The Bretton Woods Institutions such as the World Bank and IMF themselves recognize that becoming more inclusive would make them more relevant to the reality and diversity of today’s global community and more effective as vehicles for addressing climate change adaptation and poverty reduction. But the pace of change needs to be speeded up, ensuring that the IMF in particular is able to adapt to post-crisis challenges.

This calls for a broadening of the IMF’s surveillance mandate beyond macroeconomic and monetary policies so that it can deal with wider financial and regulatory issues.  It means establishing a very high-level political council to take strategic decisions critical to global stability.  And it also requires reforming the voting system to ensure decisions command the support of the majority of members.

Architectural and institutional reform has to be complemented by a third achievement: agreement on a timetable for tackling the variety of biased trade rules, bloated subsidy regimes, intellectual property rules and other forms of market distortion which heavily disadvantage the developing world. Here the G-20 could play a particularly constructive role, especially when it comes to the revival of the Doha Trade Round, the reduction of duties, tariffs and quotas on exports from the least-developed countries, and the gradual elimination of domestic subsidies.

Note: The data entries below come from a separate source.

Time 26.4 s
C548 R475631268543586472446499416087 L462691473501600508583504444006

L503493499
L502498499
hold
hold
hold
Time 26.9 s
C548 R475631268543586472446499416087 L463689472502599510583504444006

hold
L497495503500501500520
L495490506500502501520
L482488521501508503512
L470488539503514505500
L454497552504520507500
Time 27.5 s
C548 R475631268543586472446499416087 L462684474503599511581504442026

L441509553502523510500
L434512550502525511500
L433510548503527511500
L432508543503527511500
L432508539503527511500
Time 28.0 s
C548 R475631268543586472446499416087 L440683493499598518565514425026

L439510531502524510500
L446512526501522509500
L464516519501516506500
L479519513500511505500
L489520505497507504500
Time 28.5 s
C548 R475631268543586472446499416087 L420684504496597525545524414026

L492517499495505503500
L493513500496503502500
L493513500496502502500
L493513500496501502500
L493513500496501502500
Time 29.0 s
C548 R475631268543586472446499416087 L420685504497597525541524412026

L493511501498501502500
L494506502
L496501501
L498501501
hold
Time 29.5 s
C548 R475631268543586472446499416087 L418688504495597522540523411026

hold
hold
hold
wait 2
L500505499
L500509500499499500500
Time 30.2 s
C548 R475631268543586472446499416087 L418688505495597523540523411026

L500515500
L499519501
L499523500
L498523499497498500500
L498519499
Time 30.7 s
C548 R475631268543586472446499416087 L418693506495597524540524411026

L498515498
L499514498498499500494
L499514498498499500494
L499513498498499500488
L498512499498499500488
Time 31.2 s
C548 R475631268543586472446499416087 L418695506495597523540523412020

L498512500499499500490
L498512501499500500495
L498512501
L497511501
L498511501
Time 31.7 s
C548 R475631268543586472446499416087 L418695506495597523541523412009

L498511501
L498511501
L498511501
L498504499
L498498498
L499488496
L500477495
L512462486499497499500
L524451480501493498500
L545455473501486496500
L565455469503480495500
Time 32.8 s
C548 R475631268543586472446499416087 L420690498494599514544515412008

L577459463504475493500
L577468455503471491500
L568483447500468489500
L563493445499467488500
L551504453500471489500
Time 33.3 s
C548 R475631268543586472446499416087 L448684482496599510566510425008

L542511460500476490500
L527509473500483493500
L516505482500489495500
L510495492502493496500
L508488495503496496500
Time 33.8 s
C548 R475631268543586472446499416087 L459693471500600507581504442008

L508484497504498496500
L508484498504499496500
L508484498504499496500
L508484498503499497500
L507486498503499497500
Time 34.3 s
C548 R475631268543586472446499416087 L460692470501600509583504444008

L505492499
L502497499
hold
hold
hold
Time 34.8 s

Lastly, the G-20 could also help drive momentum on climate change. Its members represent the vast majority of global greenhouse gas emissions; agreement among them at Pittsburgh would go a long way towards ensuring that December’s international Climate Change Conference in Copenhagen does not end in hot air.

Progress is needed on emission-reduction targets and on sharing knowledge and technology more widely. We also have to find a way to provide funding for adaptation and mitigation – to protect people from the impact of climate change and enable economies to grow while holding down pollution levels – while guarding against trade protection in the name of climate change mitigation.

The challenges of our time are many, complex and intertwined. The G-20 in London was responsive to the concerns and special circumstances of the developing world, which resulted in some big thinking. Sceptics fear that now that the collective financial threat is perceived, rightly or wrongly, to be manageable, the Pittsburgh Summit will result in a weak compromise that reflects divergent national interests rather than a sense of urgency about tackling climate change, chronic poverty and ineffective global governance. G-20 leaders need again to manage difficult domestic pressures, overcome narrow agendas and resist populist temptations – and prove the sceptics wrong.